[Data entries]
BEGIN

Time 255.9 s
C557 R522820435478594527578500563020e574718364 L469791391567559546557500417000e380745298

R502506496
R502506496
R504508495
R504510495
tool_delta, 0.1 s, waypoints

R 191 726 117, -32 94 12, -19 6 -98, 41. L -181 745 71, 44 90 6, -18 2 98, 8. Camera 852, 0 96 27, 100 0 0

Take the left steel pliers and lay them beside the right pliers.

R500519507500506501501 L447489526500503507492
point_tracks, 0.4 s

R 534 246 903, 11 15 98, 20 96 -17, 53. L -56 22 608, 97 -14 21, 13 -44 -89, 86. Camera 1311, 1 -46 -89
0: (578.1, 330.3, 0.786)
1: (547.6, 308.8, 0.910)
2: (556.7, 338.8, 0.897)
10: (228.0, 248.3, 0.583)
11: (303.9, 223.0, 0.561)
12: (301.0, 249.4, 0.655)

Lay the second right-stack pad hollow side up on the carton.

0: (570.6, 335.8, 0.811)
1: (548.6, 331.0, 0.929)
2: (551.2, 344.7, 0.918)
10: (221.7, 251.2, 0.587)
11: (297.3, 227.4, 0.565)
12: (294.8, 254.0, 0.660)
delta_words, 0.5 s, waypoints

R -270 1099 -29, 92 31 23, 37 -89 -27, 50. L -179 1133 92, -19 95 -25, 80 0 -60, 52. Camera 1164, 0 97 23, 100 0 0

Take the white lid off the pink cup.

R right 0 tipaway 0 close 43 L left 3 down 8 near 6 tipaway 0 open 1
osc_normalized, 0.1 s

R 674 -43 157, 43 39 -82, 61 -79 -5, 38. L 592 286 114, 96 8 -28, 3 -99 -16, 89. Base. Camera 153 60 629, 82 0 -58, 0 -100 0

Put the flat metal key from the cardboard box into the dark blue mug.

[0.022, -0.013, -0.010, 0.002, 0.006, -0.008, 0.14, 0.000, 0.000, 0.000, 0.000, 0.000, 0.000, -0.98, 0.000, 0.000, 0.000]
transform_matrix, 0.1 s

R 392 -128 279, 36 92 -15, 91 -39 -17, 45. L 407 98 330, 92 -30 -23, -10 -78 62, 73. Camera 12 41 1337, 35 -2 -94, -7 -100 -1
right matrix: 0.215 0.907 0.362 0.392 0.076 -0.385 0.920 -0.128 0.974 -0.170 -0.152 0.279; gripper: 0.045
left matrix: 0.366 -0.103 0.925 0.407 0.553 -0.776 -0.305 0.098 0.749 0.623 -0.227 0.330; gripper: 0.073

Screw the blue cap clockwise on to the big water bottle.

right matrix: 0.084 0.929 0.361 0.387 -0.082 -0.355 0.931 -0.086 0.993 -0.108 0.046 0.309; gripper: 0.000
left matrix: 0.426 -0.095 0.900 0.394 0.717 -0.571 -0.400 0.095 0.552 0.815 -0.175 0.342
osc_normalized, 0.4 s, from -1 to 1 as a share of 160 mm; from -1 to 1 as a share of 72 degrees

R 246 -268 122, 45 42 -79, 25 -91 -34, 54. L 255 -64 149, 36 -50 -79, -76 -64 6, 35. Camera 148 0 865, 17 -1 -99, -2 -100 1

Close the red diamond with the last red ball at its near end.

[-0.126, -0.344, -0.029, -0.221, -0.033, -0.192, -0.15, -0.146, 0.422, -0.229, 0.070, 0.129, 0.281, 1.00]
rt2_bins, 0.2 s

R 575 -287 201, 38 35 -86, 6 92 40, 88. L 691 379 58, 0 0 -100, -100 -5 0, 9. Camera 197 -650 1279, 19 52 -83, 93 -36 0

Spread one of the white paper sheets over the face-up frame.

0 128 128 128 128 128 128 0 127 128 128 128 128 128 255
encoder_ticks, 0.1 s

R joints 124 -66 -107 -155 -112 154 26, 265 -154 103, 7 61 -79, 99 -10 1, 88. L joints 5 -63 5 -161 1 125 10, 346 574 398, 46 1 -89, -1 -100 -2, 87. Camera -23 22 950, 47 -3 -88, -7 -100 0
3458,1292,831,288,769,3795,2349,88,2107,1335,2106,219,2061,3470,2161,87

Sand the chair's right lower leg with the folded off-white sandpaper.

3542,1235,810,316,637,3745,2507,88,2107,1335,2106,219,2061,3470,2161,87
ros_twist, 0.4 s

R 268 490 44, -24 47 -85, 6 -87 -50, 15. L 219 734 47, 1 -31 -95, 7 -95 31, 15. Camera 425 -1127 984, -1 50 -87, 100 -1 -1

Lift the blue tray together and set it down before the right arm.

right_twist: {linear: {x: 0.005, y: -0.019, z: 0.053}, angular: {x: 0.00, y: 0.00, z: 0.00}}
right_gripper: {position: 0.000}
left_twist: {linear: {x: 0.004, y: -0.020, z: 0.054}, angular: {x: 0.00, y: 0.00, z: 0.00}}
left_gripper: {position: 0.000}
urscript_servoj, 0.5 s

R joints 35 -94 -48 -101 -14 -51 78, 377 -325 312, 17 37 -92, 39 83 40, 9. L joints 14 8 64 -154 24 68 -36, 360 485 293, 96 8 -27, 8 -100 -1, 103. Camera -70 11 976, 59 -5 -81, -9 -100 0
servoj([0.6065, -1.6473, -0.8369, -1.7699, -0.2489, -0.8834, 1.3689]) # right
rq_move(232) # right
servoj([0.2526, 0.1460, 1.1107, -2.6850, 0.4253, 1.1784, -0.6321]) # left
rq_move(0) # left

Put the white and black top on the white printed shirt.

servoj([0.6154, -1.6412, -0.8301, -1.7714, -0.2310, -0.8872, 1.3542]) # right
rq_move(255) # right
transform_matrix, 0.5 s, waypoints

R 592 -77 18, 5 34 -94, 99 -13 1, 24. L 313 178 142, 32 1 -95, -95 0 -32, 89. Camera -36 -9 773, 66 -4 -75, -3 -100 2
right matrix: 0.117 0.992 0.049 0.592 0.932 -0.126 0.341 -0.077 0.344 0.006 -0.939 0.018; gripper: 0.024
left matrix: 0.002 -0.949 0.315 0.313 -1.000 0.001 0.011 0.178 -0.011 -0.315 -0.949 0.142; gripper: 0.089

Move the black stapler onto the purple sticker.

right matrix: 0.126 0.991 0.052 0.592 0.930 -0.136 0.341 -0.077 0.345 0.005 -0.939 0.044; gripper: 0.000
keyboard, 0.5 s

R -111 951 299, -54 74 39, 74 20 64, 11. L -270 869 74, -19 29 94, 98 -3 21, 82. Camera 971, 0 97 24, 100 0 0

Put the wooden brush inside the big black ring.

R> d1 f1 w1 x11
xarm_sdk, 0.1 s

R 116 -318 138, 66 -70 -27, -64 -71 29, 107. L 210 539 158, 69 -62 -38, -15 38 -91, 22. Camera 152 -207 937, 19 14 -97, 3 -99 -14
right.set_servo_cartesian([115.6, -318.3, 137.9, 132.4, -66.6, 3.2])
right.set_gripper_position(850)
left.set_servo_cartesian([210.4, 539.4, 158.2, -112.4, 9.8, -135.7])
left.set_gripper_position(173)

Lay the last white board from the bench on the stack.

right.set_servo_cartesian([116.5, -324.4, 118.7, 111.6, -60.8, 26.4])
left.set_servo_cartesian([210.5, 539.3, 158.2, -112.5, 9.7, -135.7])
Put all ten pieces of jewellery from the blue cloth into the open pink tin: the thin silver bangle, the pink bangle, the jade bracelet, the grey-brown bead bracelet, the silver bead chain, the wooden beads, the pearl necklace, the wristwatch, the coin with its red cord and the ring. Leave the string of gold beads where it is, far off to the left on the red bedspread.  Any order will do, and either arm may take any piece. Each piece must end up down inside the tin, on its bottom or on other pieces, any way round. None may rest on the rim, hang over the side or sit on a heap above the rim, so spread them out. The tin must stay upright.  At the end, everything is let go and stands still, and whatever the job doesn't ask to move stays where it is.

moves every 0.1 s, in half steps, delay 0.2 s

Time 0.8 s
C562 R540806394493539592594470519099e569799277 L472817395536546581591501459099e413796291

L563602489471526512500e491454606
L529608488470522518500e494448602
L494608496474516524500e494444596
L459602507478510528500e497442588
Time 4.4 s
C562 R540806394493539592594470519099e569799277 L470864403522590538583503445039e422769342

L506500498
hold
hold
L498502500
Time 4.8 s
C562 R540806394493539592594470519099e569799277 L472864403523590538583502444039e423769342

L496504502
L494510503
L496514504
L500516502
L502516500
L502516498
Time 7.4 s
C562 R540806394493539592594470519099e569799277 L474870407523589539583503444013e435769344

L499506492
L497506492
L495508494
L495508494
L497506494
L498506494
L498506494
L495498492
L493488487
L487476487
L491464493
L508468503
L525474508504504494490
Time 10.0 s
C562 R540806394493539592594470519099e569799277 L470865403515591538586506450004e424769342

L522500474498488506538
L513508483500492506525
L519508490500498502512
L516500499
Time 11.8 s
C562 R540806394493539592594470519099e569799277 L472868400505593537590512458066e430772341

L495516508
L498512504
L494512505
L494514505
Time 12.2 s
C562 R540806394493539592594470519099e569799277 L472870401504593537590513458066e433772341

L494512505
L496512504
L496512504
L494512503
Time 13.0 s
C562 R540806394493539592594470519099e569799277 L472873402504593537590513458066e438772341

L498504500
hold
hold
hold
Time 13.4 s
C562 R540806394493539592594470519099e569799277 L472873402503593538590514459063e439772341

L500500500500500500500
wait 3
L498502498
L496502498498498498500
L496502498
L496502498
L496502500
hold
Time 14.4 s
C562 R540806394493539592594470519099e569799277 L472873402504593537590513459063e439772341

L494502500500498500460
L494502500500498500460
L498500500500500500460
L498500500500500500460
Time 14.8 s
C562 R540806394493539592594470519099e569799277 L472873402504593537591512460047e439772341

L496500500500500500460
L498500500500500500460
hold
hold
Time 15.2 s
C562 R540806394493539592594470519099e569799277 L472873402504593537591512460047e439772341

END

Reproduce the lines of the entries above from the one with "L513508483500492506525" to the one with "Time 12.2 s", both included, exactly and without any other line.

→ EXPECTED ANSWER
L513508483500492506525
L519508490500498502512
L516500499
Time 11.8 s
C562 R540806394493539592594470519099e569799277 L472868400505593537590512458066e430772341

L495516508
L498512504
L494512505
L494514505
Time 12.2 s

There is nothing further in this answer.